И все-таки. Перед нами искусство, и в этом смысле Шкловский не устарел: «окопная правда» – это прежде всего литературный прием. Достаточно прочитать «Воспоминания о войне» Николая Никулина – текст, который писался в шестидесятые «в стол» и оказался опубликован только в начале двухтысячных, – чтобы убедиться: война, описанная Некрасовым, была в сравнении с реальностью едва ли не веселой, хотя и сопряженной с некоторыми трудностями прогулкой. Герои Некрасова во время атаки падают лицом в холодную снежную слякоть – неприятно, что и говорить. Никулин вспоминает, как во время одной из атак упал на труп только что убитой женщины-снайпера: «С шипением выдавливается сквозь сжатые зубы воздух, а из ноздрей вздуваются кровавые пузыри…». Некрасов пару раз упоминает каски на головах у солдат. А вот Никулин: «В каску обычно гадим, затем выбрасываем ее за бруствер траншеи, а взрывная волна швыряет все обратно, нам на головы…». Один из сюжетов Некрасова – безответственный приказ капитана Абросимова: хотел как лучше, а получилось, что только угробил людей, его потом судят и – в штрафбат. Никулин свидетельствует, что командиры, бережно относящиеся к личному составу, вообще не задерживались в армии. Читателю этой книги важно помнить, что на самом деле война – несоизмеримо более грязное и подлое дело, нежели она тут изображена.

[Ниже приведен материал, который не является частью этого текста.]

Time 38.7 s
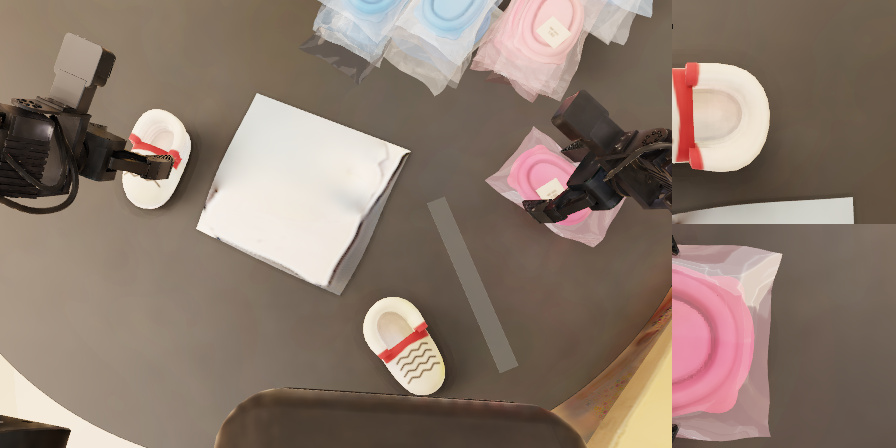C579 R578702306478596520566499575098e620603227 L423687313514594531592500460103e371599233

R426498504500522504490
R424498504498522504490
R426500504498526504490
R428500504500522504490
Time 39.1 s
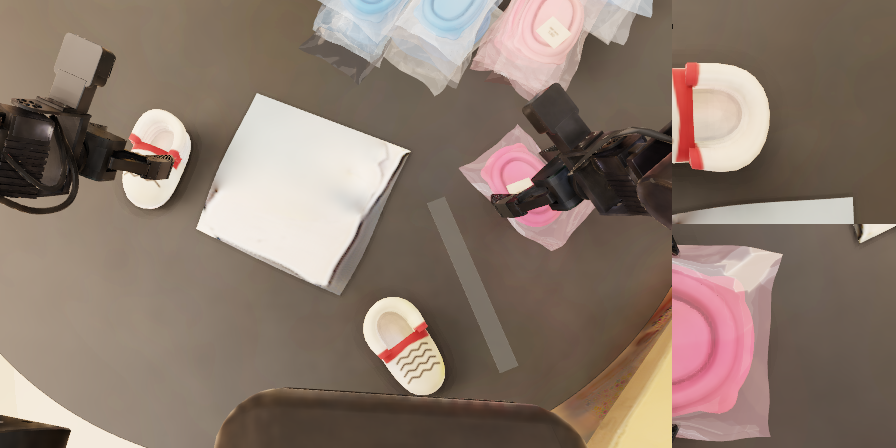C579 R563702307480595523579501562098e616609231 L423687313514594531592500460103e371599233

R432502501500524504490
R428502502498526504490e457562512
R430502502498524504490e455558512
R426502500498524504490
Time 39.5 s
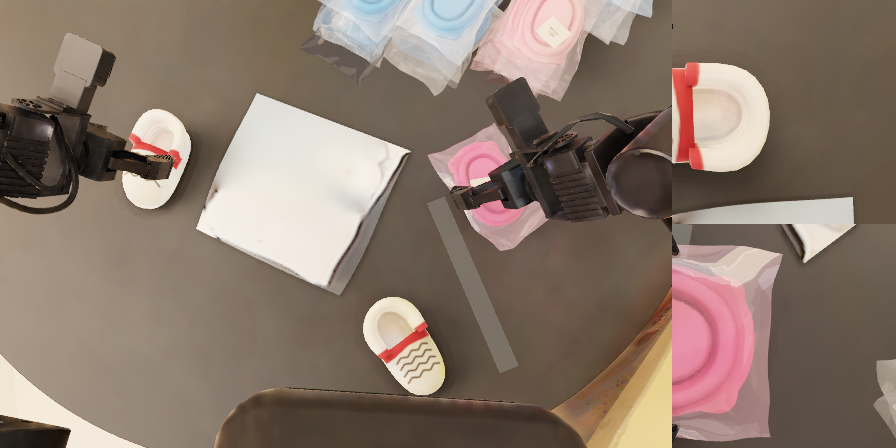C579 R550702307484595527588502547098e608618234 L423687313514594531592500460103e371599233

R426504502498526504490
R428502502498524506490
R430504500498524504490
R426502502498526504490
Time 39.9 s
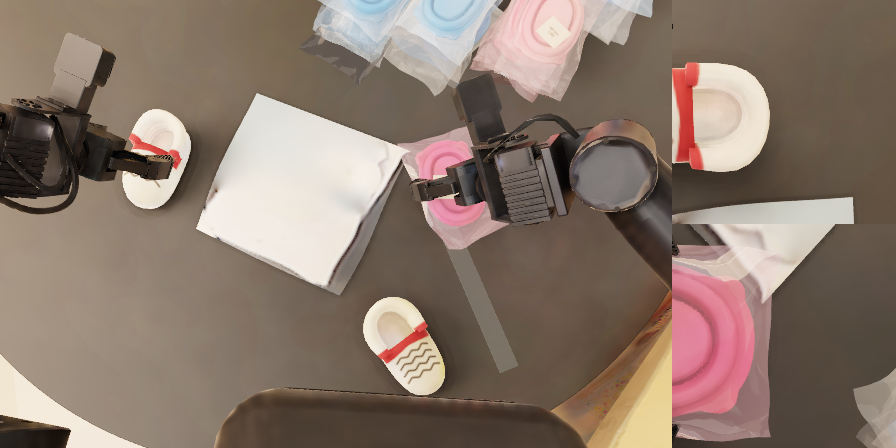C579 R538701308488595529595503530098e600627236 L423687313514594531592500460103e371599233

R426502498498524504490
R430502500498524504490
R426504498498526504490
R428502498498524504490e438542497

Значит ли это, что Некрасов сознательно приукрашивал войну, зная, что в противном случае повесть не напечатают? Что партии и правительству не нужна была настоящая правда о войне, и поэтому был заказ на лакировку? Все не так просто. Тексты, подобные никулинским, в стране-победительнице напечатаны быть не могли – это ясно. Однако момент приукрашивания войны – не политический, а психологический. Любой, кто успел порасспрашивать ветеранов о войне, знает, что самое жуткое и самое неприглядное ты от ветерана никогда не услышишь. Не потому, что вспоминающий врет, а потому, что так устроен механизм памяти: настоящий ад, ад, от которого дыбом встают волосы на голове, вытесняется, замещается другим – ужасным, конечно, но таким, с которым можно еще жить и не сходить с ума.

Поэтому – да, приукрашивание, но приукрашивание искреннее, Некрасов рисует войну именно такой, какой ее помнили (напрашивается: хотели помнить – но, опять же, речь не о сознательном решении, что помнить, а что нет, речь о том, что и впрямь помнили именно такой) все фронтовики. И именно отсюда – эффект узнавания: это про нас, это наша «окопная правда».

Некрасов начал войну в 1941 году, участвовал в Харьковском наступлении и в Сталинградской битве, закончил – в Польше в 1945-м, три раза был ранен, награжден медалью «За отвагу» и орденом Красной Звезды. Он был настоящим фронтовиком – не газетным журналистом, которых в армии ненавидели. Что выжил – повезло.

Через много лет, уже в Париже, любил вспоминать, как одному литературно-партийному начальнику в его кабинете в Москве кричал, стуча кулаком по столу: «Я немцев в Сталинграде не боялся, так вас уж подавно!» Он был не робкого десятка – душа компании, человек, которого до старости называли Вика. Киевская городская легенда гласит, что (это уже в застойные годы, но все-таки) он выпивши мог выйти на Крещатик и во весь голос ругать советскую власть – не трогали: луареат.